The TICs were isolated from the ovaries of 26–28-day-old mice. The ovaries were isolated from connective tissues under a stereomicroscope and were collected in culture medium (DMEM supplemented with 10% FBS, 100 U/ml penicillin, 0.1 mg/ml streptomycin, and 100 ng/ml recombinant FSH). The follicles on the surface of the ovaries were punctured with fine tweezers to remove GCs and oocytes. The punctured ovaries were cut into 1 mm3 fragments using scissors in culture medium containing 0.2% collagenase and 0.1% DNase, and were then pipetted to facilitate cell dispersion. The suspension of ovarian fragments was incubated at 37°C for 20 min and pipetted at the 10th and 20th min. Ovarian fragments, follicles and oocytes that could not be removed by puncturing with fine tweezers were filtered through a series of nylon meshes (pore size order, 155, 82, 40, 20 and 10 µm). The resulting cell suspension was centrifuged at 250 × g at 4°C for 5 min, and the supernatant was removed. To reduce the effects of collagenase to a negligible level, the above washing procedure was repeated 4 times. Finally, the cells were suspended in the culture medium, and the number of viable cells was counted by trypan blue exclusion test.
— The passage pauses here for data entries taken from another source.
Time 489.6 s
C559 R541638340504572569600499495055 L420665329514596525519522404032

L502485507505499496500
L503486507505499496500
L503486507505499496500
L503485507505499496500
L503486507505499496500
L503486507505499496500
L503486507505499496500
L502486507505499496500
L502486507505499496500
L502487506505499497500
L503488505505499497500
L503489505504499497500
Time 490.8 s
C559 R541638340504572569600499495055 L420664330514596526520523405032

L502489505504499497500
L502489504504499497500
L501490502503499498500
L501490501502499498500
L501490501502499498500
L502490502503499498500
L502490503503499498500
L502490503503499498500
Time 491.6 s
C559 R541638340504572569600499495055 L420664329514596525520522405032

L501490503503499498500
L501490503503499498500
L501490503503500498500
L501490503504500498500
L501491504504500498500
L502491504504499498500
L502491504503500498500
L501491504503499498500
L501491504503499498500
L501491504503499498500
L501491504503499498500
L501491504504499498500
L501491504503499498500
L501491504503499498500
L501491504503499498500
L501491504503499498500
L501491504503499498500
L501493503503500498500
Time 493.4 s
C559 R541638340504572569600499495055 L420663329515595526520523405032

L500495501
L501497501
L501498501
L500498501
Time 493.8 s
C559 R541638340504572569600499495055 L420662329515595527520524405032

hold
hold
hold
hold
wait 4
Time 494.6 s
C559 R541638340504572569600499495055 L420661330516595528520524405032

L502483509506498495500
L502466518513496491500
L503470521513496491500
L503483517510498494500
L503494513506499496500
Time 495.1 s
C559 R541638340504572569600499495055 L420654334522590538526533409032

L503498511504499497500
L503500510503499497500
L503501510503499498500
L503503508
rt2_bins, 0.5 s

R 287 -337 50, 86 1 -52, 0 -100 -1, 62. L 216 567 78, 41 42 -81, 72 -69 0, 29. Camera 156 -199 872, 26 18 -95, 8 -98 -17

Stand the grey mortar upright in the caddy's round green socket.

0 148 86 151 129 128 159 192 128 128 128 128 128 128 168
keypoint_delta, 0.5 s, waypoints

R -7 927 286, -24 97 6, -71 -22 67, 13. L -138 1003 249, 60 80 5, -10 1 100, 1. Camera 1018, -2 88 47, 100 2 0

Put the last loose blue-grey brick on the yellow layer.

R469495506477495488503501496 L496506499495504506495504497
Effects of testosterone on follicle growth

According to a previous report (19), 1×10-5 mol/l testosterone (Sigma-Aldrich; Merck KGaA) was considered able to induce hyperandrogenism; therefore, the present study selected 1×10−6, 1×10−5 and 1×10−4 mol/l as test doses, and observed follicle development for 14 days to determine the optimum dosage.

MTT assay analysis

GCs and TICs were seeded (1×104 cells/well) in 96-well plates and incubated in fresh medium with various reagents. Cells were treated with 1×10−7, 1×10−6, 1×10−5, 1×10−4 or 1×10−3 mol/l testosterone for 24 and 48 h, and cell proliferation was monitored by MTT assay to determine the optimum dose. A total of 20 µl MTT reagent wasadded to each well of the 96-well plate and incubated at 37°C for 4 h, the supernatant was then removed and the cells were treated with 150 µl/well dimethyl sulfoxide for 10 min. Absorbance (optical density) was recorded at 570 nm using an ELISA plate reader.

Experimental group design

The optimum dosage of testosterone and flutamide was determined as 1×10-5 mol/l testosterone and flutamide, according to the aforementioned experiments and previously published papers (20,21). Flutamide was used in the present study as it is an androgen receptor antagonist which reverses the effects of androgens (20,21). Follicles, GCs and TICs were divided into the following groups: Control (CTR), testosterone (T), flutamide (F) and flutamide + testosterone (F+T) groups. The GCs and TICs of each group were treated with testosterone for 48 h at 37°C. The follicles and cells in the F+T group were treated with flutamide for 2 h prior to the addition of testosterone to their culture medium.

Hormone level measurement

The supernatant of cultured follicles was collected via centrifugation at 200 × g for 5 min at 4°C, in order to detect the levels of estradiol (E2), progesterone (P) and insulin (INS) by chemiluminescence assay (cat. no. Unicel DXI800; Beckman Coulter, Inc., Brea, CA, USA) on day 7 and 14 in vitro.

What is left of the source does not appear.